With the child and dependent care tax credit, you can’t claim more than $3,000 of care expenses for one child/dependent younger than 12, or an incapacitated spouse or parent. If you have two or more children/dependents, you can’t claim more than $6,000 of care expenses. Technically, there’s no income phase out if you’re trying to claim the CDCTC, but the credit can only equal up to 35% of qualifying care expenses (depending on your AGI).
This nonrefundable credit reduces as your income increases, but doesn’t entirely erode.

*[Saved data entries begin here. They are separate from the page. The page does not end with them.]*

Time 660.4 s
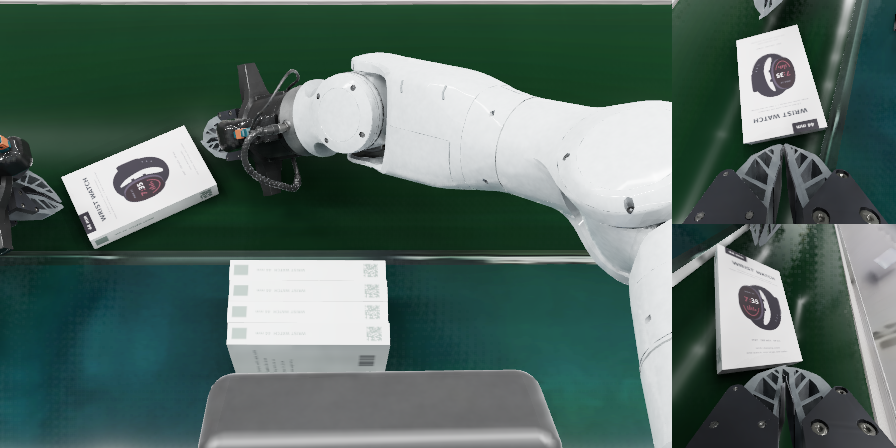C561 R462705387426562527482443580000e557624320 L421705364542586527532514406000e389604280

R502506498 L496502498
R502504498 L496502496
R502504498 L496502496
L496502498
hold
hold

What counts as a care expense? According to the IRS rules on the CDCT, “If you paid someone to care for your child, spouse, or dependent last year, you may be able to claim the child and dependent care credit.” You must have secured a caregiver whom you paid so that you or your husband or wife (if filing jointly) could go to work or hunt for a job. To claim the federal credit, fill out IRS Form 2441.
State Child Tax Credits
Some states offer a complementary state-level child tax credit and/or CDCTC that matches part or all of the federal credit. In some states, the credits are refundable and in other states they are not. Check out this map for state-by-state details.
The IRS offers child tax credits to help parents and guardians offset some of the costs of raising a family. Some people who are eligible for these child tax credits never claim them, however. If you’re eligible, don’t leave money on the table. You could be reducing or eliminating your tax bill, or earning a bigger refund. Who doesn’t want that?

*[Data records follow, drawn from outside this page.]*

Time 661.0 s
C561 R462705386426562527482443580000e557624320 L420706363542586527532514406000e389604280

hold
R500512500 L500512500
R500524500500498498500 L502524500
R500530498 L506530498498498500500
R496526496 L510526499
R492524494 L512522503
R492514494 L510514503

For further help reducing your tax bill, consider working with a financial advisor who specializes in taxes to craft a financial plan. Having a financial plan can be key to ensuring you’re taking everything in account come tax season. Our SmartAsset financial advisor matching tool can help you find a person to work with to meet your needs. First, you answer a series of questions about your situation and your goals. Then, the program narrows down thousands of advisors to three fiduciaries who meet your needs. You can then read their profiles to learn more about them, interview them on the phone or in person and choose who to work with in the future. This allows you to find a good fit while doing much of the hard work for you.
Tips for Saving Money on Your Taxes
- The child tax credit is just one way to reduce your income tax bill. If you need help finding other credits or deductions that you qualify for, a tax filing software may be able to help you. SmartAsset looked through common tax filing services to find the best online tax software for your specific situation.
- Some savings options, like a health savings account or 401(k), allow you to contribute pre-tax money. These options minimize your taxable income, potentially dropping you into a lower tax bracket, which may have already been simplified by the Trump tax plan.